Duration of Chemotherapy-Induced Nausea and Vomiting (CINV) as a Predictor of Recurrent CINV in Later Cycles
Menée à partir de données portant sur 402 patientes atteintes d'un cancer du sein et incluses dans un essai de phase III, cette étude analyse l'effet de la durée des nausées et vomissements lors du premier cycle de chimiothérapie sur le risque de récidive de ces nausées et vomissements pendant les cycles ultérieurs de chimiothérapie
Background: The relationship between CINV duration and recurrence in subsequent cycles is largely unstudied. Our objective was to determine if patients experiencing CINV in their first cycle of chemotherapy (C1) would face increased risk of CINV in later cycles and whether the duration of the CINV would predict increased risk of recurrence. Patients and Methods: Using data from a previously reported phase III trial, we assessed patients’ recurrence of breakthrough CINV after antiemetic prophylaxis for anthracycline+cyclophosphamide (AC) for breast cancer, comparing C1 short CINV vs. extended CINV as a secondary analysis. Complete response (CR) and CINV duration were primary and secondary endpoints, respectively.
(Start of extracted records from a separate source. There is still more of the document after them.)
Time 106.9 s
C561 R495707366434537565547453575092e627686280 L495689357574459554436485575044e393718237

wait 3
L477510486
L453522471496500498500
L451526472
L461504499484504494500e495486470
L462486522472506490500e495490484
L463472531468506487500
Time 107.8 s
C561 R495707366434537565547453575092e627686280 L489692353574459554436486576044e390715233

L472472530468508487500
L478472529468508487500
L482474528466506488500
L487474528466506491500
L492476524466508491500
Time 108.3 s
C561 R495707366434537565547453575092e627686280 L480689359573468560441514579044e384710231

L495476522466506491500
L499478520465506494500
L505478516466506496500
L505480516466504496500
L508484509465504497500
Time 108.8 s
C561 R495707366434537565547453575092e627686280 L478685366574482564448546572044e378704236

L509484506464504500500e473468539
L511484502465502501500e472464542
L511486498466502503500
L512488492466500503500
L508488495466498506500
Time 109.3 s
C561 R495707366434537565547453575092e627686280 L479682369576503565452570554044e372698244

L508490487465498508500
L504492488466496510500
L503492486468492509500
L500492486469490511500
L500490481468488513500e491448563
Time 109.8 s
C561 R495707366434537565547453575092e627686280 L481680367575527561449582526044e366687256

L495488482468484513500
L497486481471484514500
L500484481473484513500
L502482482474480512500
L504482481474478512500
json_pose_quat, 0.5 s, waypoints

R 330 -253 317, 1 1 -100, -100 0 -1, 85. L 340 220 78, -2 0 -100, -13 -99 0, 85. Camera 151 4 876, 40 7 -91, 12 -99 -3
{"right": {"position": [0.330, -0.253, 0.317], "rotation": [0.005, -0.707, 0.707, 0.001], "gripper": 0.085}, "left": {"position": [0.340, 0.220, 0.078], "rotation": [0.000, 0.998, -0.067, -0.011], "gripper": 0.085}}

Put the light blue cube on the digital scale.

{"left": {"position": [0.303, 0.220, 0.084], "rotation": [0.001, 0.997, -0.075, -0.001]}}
CR was considered prophylaxis success; lack of CR was considered treatment failure (TF). Results: Among 402 female patients, 99 (24.6%) had TF in C1 (TF1). The remaining 303 patients (CR1) had ≥93% CR rates in each subsequent cycle, while the 99 patients with TF1 had TF rates of 49.8% for cycles 2-4 (P < .001). The 51 patients with extended TF (≥3 days) in C1 had recurrent TF in 73/105 later cycles (69.5%, P < .001), while the 48 patients with short TF (1-2 days) in C1 had recurrent TF in 33/108 later cycles (30.6%). The relative risk of recurrence after C1 extended TF was 2.28 (CI 1.67-3.11; P < .001) compared to short TF. Conclusions: Prophylaxis success in C1 led to >90% repeat success across cycles of AC-based chemotherapy. For patients with breakthrough CINV, extended duration strongly predicted recurrent CINV. The duration of CINV should be closely monitored, and augmenting antiemetic prophylaxis considered for future cycles when extended CINV occurs.